By mere reading of the above section and meaning of the words 'partition' and 'partial partition' given in the Explanation, it does not hold us even for a moment back from holding that after 31-12-1978, no partial partition could get the recognition by the ITO. It is trite law by now that in fiscal statute, neither a word is to be ignored nor a comma is to be added, when one comes to interpretation. Once we observe that introduction of Section 171(9) which was inserted by Finance (No. 2) Act with effect from 1-4-1980, partition for the purpose of enquiry, recognition and order had to be 'complete partition', on the one hand, and on the other hand, we find that the assessee in respect of the two properties situated at Chandigarh kept one in jointness of the HUF and effected the partition of the second property by assignment of shares only, Chandigarh (Sale of Sites and Buildings) Rules could not come in the way of the assessee. When we go through the types and texture of the property which was owned by the HUF, on the one hand, and mode of partition adopted by the assessee in respect of two properties, we are of the view that in that way all the properties which were held by the assessee-HUF were capable of being partitioned and since the assessee has not effected the complete partition, as all the properties were not partitioned, it is a case of partial partition which is incapable of being recognised by the revenue on the strength of Section 171(9).
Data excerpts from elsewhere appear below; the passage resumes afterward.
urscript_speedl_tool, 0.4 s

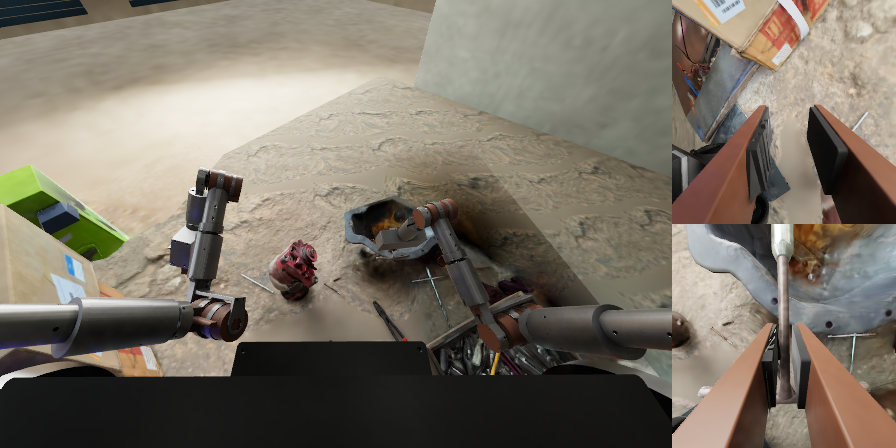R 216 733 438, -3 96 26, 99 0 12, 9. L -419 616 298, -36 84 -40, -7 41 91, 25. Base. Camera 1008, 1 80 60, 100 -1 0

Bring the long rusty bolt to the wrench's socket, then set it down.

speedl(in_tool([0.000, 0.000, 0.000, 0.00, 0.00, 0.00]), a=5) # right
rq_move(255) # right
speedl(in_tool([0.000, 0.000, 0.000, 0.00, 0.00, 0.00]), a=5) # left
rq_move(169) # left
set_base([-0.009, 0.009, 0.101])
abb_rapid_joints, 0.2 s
10. When we go carefully through the note placed by the karta of the assessee-HUF, extracted and placed above, which alone was summarised by the learned counsel for the assessee in course of his arguments, we don't find the same free from contradictions. For example, House No.1107, Sector 11-C, according to the assessee, in respect of this property, restrictions and restraints as per Rule 14 of the Chandigarh (Sale of Sites and Buildings) Rules, framed under Section 22 of the Capital of Punjab (Development and Regulation) Act, came in the assessee's way because no fragmentation of any site or building could be permitted. All these restrictions and restraints were equally applicable to another property situated at Chandigarh itself, which is 181-182, Madhya Marg, Sector 8. Regarding the second property, which was not partitioned, was the assessee's one-eighth share in land at Patiala. When the assessee-HUF could hold one-eighth share in land at Patiala jointly with someone else, coparceners of the assessee-HUF could also own one-fourth of one-eighth of the share or it could be partitioned by monetary adjustments. Similarly, regarding third property in respect of which the assessee's contention is that subsequently this property was sold out, a property which could be sold out could also be partitioned by assigning some shares or monetary adjustments, which is the normal way of partitioning properties.

11. To some extent, reliance of the learned departmental representative on the case of O.N. Talwar (supra) supports in principle the revenue's finding. But we need not go that far when on the basis of facts alone, out of two properties at Chandigarh, which faced similar restrictions and restraints so far partition was concerned, one was partitioned and the other was kept joint and when Section 171(9) is on the statute, we are afraid, the assessee's contention in respect of its claim of partition, cannot be accepted.

12. Coming to second appeal, which is more or less consequential, once the assessee's claim of partition under Section 171 stands rejected, even income from those properties which have been partitioned, have to be assessed in the hands of the HUF as it has not been considered as partition. For the reasons given by the two lower authorities, which we confirm, and on the basis of facts detailed above, rejection of the assessee's claim is hereby confirmed.